Methods: A cross-sectional study was performed on 360 postmenopausal women. They were grouped into two groups. Group 1 was the control group (n = 189) without DES symptoms and which did not receive HT. Group 2 (n = 177) consisted of women with DES symptoms. Group 2 was randomly grouped into two further categories-group 2A (n = 90) that received estrogen-only HT, and group 2B (n = 87) in which participants were treated with a combination of estrogen and progesterone HT. The severity of symptom levels was determined using the Ocular Surface Disease Index levels that identify the extent of the relationship between the sex hormones and DES. A further comparison of the severity of symptoms among women using HT and those not using HT was used to establish the relationship between HT and DES in postmenopausal women.

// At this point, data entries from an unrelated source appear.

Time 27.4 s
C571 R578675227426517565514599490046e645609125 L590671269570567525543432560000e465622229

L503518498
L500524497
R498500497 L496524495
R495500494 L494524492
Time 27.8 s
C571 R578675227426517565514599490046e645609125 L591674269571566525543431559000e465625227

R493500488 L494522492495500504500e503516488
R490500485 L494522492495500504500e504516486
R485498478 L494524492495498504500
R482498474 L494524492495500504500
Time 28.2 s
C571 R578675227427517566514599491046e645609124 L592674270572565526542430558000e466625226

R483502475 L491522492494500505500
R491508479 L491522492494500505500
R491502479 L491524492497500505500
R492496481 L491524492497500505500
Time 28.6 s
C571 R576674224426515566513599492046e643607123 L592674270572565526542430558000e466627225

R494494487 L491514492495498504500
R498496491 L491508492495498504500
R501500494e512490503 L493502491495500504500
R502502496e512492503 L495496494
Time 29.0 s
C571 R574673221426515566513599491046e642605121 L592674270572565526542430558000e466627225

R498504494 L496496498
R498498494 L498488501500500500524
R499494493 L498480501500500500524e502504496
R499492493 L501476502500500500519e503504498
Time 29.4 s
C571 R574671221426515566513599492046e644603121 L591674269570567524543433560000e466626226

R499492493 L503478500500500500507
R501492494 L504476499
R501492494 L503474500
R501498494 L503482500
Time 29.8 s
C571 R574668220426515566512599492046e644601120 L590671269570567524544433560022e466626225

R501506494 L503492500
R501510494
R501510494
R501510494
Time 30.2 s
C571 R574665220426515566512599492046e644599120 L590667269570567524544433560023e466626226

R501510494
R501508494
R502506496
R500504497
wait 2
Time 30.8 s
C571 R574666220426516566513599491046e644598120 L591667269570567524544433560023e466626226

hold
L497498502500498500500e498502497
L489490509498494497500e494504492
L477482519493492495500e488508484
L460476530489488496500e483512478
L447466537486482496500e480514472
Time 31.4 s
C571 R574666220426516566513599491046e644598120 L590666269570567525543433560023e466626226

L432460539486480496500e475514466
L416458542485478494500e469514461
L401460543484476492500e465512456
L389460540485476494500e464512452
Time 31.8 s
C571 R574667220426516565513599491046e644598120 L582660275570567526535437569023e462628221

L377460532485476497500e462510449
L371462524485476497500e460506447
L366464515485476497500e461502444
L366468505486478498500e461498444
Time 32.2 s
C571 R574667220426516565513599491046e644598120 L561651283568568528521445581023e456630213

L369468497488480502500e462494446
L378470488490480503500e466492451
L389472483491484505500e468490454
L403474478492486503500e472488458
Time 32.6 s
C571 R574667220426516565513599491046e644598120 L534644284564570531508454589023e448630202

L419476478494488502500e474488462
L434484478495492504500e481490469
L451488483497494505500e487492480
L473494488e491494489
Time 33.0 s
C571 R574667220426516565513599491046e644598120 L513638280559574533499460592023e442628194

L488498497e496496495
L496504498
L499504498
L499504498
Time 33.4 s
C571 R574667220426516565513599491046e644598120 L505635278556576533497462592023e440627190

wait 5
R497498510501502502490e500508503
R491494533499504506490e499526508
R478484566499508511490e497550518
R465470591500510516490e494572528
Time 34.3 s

Results: There was a significant variation in the severity levels of DES across women not using HT and those who were using HT (group 2A and 2B) (F[2, 357] = 974.186, P < 0.0001). Also, there was a significant variation in the severity levels of DES based on dosage levels (<1 and >1 mg/d) across women using HT (group 2A and 2B) (F[2, 357] = 302.513, P < 0.0001). Finally, there was a significant variation in the severity levels of DES based on duration levels 12, 36, and 48 months across women using HT (group 2A and 2B) (F[3, 356] = 218.266, P < 0.0001).
Conclusions: The current study findings have negated the previous assumption that HT use contributes to a reduction in DES among postmenopausal women. Instead, prolonged HT use seems to increase the risk of DES.